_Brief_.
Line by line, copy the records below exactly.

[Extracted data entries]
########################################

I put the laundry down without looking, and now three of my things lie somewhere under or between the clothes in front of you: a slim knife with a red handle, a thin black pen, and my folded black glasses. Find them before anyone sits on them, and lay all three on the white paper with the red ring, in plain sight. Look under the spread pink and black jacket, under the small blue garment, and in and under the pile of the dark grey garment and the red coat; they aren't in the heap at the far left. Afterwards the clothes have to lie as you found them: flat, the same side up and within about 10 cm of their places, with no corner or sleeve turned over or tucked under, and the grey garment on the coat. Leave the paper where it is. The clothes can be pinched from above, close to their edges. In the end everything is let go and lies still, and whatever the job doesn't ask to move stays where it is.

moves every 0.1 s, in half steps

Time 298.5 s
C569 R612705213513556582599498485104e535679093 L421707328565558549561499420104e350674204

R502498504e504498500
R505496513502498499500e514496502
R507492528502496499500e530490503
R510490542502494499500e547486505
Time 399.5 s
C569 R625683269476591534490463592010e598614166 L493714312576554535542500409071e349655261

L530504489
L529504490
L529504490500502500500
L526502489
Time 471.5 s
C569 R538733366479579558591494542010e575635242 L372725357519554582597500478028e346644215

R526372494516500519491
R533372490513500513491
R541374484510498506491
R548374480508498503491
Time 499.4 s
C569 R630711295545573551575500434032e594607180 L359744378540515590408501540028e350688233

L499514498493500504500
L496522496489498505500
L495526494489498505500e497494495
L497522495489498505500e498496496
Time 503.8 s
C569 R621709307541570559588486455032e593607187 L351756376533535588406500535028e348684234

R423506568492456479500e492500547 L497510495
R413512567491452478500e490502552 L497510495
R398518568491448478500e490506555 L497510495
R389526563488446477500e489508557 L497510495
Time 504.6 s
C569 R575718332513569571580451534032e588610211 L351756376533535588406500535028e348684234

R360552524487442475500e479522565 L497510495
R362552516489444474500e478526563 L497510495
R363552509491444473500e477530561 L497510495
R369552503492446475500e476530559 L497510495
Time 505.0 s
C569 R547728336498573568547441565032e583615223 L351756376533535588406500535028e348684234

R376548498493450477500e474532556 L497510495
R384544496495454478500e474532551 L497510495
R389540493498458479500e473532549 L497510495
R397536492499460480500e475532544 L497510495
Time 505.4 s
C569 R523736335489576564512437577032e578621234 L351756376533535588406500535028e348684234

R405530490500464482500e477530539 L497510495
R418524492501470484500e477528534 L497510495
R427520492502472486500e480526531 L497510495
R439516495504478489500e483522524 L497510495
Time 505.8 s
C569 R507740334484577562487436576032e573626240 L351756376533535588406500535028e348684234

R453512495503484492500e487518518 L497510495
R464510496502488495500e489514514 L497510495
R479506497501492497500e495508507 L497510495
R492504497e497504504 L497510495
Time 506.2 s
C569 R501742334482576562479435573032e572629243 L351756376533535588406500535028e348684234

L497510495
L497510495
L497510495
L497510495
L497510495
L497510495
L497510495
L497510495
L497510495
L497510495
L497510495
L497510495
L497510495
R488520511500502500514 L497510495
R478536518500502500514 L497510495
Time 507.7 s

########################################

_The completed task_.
I put the laundry down without looking, and now three of my things lie somewhere under or between the clothes in front of you: a slim knife with a red handle, a thin black pen, and my folded black glasses. Find them before anyone sits on them, and lay all three on the white paper with the red ring, in plain sight. Look under the spread pink and black jacket, under the small blue garment, and in and under the pile of the dark grey garment and the red coat; they aren't in the heap at the far left. Afterwards the clothes have to lie as you found them: flat, the same side up and within about 10 cm of their places, with no corner or sleeve turned over or tucked under, and the grey garment on the coat. Leave the paper where it is. The clothes can be pinched from above, close to their edges. In the end everything is let go and lies still, and whatever the job doesn't ask to move stays where it is.

moves every 0.1 s, in half steps

Time 298.5 s
C569 R612705213513556582599498485104e535679093 L421707328565558549561499420104e350674204

R502498504e504498500
R505496513502498499500e514496502
R507492528502496499500e530490503
R510490542502494499500e547486505
Time 399.5 s
C569 R625683269476591534490463592010e598614166 L493714312576554535542500409071e349655261

L530504489
L529504490
L529504490500502500500
L526502489
Time 471.5 s
C569 R538733366479579558591494542010e575635242 L372725357519554582597500478028e346644215

R526372494516500519491
R533372490513500513491
R541374484510498506491
R548374480508498503491
Time 499.4 s
C569 R630711295545573551575500434032e594607180 L359744378540515590408501540028e350688233

L499514498493500504500
L496522496489498505500
L495526494489498505500e497494495
L497522495489498505500e498496496
Time 503.8 s
C569 R621709307541570559588486455032e593607187 L351756376533535588406500535028e348684234

R423506568492456479500e492500547 L497510495
R413512567491452478500e490502552 L497510495
R398518568491448478500e490506555 L497510495
R389526563488446477500e489508557 L497510495
Time 504.6 s
C569 R575718332513569571580451534032e588610211 L351756376533535588406500535028e348684234

R360552524487442475500e479522565 L497510495
R362552516489444474500e478526563 L497510495
R363552509491444473500e477530561 L497510495
R369552503492446475500e476530559 L497510495
Time 505.0 s
C569 R547728336498573568547441565032e583615223 L351756376533535588406500535028e348684234

R376548498493450477500e474532556 L497510495
R384544496495454478500e474532551 L497510495
R389540493498458479500e473532549 L497510495
R397536492499460480500e475532544 L497510495
Time 505.4 s
C569 R523736335489576564512437577032e578621234 L351756376533535588406500535028e348684234

R405530490500464482500e477530539 L497510495
R418524492501470484500e477528534 L497510495
R427520492502472486500e480526531 L497510495
R439516495504478489500e483522524 L497510495
Time 505.8 s
C569 R507740334484577562487436576032e573626240 L351756376533535588406500535028e348684234

R453512495503484492500e487518518 L497510495
R464510496502488495500e489514514 L497510495
R479506497501492497500e495508507 L497510495
R492504497e497504504 L497510495
Time 506.2 s
C569 R501742334482576562479435573032e572629243 L351756376533535588406500535028e348684234

L497510495
L497510495
L497510495
L497510495
L497510495
L497510495
L497510495
L497510495
L497510495
L497510495
L497510495
L497510495
L497510495
R488520511500502500514 L497510495
R478536518500502500514 L497510495
Time 507.7 s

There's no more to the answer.